Hoy vengo (por la puerta de atrás) dispuesto a hablar de los dolores. No, no crean que el tema es de especial gravedad… No pienso referirme, más allá de esta aclaración, a esos dolores graves, terribles… inhumanos. No, mi intención es referirme a esos dolorcillos más o menos llevaderos, esos pequeños recuerdos de lo físico que es el mundo; y cortante en ocasiones.
Mi necesidad de sacar el tema a la palestra me sobrevino hace un par de semanas, cuando en casa de un amigo, me dispuse a echar una mano tras una cena-invitación digna de referencia por sí misma. Pero, miren por donde, la fiesta no quedo ahí. Imaginen al que suscribe ataviado con un precioso delantal con corazones estampados y un “la mejor mamá del mundo” como patrocinador del equipo. Ese fue el uniforme que me prestó mi bendito amigo cuando me ofrecí a fregar los platos. Quién me iba a decir a mí, que segundos después, tras reventar un vaso en mis manos me encontraría con el “la mejor mamá del mundo” cubierto de sangre, los adoquines a lo Atleti de Madrid y mi dedo corazón derecho presentándose como firme candidato a fuente de la Granja.

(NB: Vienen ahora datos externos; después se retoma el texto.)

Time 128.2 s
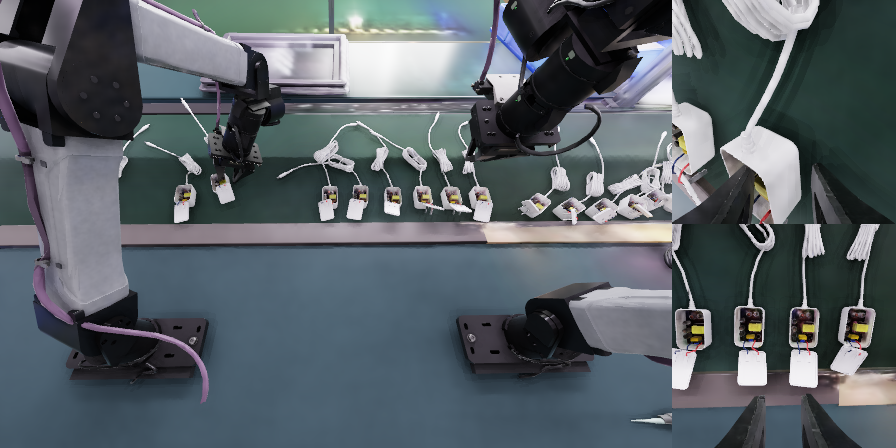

Cuando pude recobrarme del susto me dirigí a mi amigo por su nombre, que vino en mi auxilio con su bronceado de tres meses desterrado en un segundo. Lo de menos fueron los chorretones de sangre, la pelea de los dos, codo con codo, por parar la hemorragia (debiera haber escrito “la putada”), ni la confesión de mi amigo, que me susurró que se mareaba al ver sangre, tras 20 minutos de hazaña. En realidad, aquello me hizo sentir el dolor tras varios días de estado de salud óptimo, como recuerdo de la fragilidad que nos atenaza y amenaza a diario.

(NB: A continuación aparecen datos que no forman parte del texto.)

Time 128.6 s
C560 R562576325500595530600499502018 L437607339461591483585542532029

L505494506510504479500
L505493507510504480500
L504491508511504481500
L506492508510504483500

Y eso sin menoscabo de dolores tan singulares que pueden ser hasta deseables. Me explico. El dolor, en uno mismo y en aquellos que quieres, no es cosa de broma. Pero ¿no ha deseado nunca que alguien pudiera sentir un buen dolorcillo? Nada grave, un inocente y repentino aguijonazo, o un picor molesto… Si su respuesta es no, me han dejado en la estacada. Sí, confieso que, de vez en cuando, mi pensamiento dedica un dolorcillo a chulos, macarras, incordios, etc. Por ejemplo, el otro día, mientras cenaba con una amiga, dos bestezuelas (léase niños) jugaban (un antropólogo habría podido estudiar los comportamientos del neandertal) alrededor de mi mesa. Mientras, su progenitor se limitaba a mirarlos de vez en cuando con una sonrisa de oreja a oreja. Pues bien, por momentos deseé que el de la sonrisa indeleble sufriera un apretón intestinal –de lo más inocente- y tuviera que abandonar el establecimiento a toda prisa.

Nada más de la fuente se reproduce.